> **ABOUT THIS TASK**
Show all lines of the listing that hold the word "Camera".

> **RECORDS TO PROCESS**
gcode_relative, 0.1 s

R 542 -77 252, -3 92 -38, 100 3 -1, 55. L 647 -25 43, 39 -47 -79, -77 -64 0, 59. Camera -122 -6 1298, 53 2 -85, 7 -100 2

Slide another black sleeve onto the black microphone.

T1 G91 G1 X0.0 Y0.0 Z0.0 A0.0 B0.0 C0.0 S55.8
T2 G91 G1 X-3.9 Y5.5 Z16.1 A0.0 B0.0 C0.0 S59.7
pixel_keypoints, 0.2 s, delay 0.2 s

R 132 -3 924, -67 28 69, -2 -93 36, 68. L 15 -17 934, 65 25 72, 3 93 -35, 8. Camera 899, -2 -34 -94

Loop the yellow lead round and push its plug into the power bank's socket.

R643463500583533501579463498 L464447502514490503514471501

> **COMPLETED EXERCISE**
R 542 -77 252, -3 92 -38, 100 3 -1, 55. L 647 -25 43, 39 -47 -79, -77 -64 0, 59. Camera -122 -6 1298, 53 2 -85, 7 -100 2
R 132 -3 924, -67 28 69, -2 -93 36, 68. L 15 -17 934, 65 25 72, 3 93 -35, 8. Camera 899, -2 -34 -94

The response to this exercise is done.